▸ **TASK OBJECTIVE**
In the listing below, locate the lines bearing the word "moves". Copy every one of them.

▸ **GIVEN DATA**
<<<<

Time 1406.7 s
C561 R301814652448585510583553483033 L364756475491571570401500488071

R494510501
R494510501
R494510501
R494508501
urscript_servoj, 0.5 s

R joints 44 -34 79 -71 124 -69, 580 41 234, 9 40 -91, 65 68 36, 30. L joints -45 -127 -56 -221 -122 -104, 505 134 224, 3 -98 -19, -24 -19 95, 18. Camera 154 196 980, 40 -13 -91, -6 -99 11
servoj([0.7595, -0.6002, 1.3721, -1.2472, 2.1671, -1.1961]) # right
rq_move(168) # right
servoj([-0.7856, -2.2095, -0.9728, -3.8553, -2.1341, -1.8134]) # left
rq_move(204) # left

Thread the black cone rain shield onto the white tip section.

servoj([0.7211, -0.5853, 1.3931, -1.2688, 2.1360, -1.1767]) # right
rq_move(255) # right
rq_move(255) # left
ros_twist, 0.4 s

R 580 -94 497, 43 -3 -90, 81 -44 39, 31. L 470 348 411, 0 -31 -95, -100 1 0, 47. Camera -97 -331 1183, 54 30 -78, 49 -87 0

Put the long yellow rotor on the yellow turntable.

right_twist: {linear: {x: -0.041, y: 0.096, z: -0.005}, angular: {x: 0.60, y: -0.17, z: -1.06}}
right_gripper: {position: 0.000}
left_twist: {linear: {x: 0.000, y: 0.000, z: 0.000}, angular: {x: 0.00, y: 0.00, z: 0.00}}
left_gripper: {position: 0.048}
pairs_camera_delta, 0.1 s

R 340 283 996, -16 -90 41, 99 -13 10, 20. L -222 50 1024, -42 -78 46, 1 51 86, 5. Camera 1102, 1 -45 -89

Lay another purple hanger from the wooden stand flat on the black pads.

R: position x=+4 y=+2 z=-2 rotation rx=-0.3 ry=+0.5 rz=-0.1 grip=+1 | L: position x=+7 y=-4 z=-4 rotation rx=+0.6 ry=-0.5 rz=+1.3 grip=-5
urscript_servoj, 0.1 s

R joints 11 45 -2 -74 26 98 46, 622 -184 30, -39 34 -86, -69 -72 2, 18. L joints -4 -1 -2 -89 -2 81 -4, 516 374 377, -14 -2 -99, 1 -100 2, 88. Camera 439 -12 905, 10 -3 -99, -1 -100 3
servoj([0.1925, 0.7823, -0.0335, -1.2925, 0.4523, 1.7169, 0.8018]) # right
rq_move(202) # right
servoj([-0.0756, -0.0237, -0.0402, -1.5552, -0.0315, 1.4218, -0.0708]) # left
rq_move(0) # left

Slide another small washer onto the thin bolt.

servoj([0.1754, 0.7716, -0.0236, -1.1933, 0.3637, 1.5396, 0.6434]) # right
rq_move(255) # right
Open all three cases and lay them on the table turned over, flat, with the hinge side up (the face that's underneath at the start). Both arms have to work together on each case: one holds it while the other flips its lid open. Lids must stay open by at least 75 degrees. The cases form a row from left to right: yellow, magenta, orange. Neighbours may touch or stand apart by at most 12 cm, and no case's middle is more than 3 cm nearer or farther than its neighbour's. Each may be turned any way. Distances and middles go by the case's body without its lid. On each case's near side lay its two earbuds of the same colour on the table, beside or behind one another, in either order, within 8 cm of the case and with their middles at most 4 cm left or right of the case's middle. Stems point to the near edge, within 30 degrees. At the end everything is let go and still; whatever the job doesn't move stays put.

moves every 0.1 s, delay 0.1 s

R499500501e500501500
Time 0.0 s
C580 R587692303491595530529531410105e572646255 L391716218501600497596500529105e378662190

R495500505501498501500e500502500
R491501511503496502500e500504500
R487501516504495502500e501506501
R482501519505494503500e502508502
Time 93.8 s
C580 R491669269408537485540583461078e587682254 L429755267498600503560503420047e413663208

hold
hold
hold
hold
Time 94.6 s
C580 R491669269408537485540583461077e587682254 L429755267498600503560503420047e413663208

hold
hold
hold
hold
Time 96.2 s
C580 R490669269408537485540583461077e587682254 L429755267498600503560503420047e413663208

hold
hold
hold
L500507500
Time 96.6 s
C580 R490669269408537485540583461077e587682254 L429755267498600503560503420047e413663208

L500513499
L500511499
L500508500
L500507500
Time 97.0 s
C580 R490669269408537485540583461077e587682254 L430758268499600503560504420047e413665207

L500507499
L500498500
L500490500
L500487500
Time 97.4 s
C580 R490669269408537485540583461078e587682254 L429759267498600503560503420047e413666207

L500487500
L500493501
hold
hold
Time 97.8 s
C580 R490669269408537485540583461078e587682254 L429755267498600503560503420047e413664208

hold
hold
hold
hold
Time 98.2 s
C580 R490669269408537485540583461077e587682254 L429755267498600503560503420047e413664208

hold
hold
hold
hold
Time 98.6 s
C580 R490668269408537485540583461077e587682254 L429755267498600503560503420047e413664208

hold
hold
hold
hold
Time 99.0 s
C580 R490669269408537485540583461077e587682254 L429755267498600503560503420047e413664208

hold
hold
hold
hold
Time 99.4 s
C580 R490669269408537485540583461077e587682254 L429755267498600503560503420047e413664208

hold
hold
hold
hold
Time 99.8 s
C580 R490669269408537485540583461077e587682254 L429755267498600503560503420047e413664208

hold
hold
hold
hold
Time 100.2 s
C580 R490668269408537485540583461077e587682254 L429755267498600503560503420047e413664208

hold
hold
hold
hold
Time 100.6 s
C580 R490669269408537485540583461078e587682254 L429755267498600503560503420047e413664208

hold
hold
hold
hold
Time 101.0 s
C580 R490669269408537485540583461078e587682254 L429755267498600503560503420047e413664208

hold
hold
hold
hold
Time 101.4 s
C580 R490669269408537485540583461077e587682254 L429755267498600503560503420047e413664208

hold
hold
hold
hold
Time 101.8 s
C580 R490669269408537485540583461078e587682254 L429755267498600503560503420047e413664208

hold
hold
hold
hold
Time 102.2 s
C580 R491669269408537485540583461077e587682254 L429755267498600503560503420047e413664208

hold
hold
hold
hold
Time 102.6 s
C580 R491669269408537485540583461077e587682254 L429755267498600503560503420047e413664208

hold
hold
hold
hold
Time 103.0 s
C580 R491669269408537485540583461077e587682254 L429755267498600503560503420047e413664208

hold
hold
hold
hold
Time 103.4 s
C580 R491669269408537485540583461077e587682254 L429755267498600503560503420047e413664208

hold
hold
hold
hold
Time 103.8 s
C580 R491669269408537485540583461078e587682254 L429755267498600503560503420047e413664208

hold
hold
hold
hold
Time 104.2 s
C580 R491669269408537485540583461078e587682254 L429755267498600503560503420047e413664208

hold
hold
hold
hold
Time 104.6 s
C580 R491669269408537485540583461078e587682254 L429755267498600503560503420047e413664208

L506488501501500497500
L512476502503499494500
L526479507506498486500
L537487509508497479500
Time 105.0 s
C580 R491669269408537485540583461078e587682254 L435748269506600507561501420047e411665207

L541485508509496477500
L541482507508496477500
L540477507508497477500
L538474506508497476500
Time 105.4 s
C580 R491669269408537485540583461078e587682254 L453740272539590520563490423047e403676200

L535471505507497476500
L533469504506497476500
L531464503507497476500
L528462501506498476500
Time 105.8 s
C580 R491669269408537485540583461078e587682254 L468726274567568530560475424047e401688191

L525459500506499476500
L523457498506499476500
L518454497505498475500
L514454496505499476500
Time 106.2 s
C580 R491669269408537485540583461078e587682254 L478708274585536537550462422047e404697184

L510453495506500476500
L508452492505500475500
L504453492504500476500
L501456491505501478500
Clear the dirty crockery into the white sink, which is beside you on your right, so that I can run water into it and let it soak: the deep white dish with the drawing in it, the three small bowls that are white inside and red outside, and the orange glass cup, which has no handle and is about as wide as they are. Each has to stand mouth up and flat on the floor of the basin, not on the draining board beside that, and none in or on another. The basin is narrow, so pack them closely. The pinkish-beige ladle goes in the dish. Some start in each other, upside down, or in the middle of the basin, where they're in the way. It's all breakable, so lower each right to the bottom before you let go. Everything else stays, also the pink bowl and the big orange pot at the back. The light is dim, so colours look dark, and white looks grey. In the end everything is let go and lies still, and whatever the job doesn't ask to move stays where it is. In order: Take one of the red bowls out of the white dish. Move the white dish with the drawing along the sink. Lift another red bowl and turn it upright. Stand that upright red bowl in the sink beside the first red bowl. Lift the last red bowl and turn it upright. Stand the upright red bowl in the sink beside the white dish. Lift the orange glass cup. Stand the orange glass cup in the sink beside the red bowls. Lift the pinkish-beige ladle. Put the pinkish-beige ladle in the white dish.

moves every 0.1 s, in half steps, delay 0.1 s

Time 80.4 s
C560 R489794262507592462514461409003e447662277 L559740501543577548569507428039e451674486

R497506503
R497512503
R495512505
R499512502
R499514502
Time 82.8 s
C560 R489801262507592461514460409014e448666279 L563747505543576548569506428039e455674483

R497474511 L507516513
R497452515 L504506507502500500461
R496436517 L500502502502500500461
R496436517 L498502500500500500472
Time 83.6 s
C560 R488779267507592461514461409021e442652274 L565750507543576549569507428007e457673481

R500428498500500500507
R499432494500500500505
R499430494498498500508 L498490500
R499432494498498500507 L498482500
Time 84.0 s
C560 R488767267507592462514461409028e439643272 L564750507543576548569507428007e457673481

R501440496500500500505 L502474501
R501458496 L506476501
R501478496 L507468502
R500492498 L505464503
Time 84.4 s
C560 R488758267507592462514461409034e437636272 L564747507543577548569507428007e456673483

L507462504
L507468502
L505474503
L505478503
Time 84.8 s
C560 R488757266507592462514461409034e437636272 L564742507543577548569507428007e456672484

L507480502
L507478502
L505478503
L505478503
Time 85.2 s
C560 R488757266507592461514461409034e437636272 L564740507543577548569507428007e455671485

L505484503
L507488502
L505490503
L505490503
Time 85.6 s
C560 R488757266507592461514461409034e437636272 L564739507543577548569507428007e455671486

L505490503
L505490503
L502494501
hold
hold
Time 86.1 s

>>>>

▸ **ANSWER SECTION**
moves every 0.1 s, delay 0.1 s
moves every 0.1 s, in half steps, delay 0.1 s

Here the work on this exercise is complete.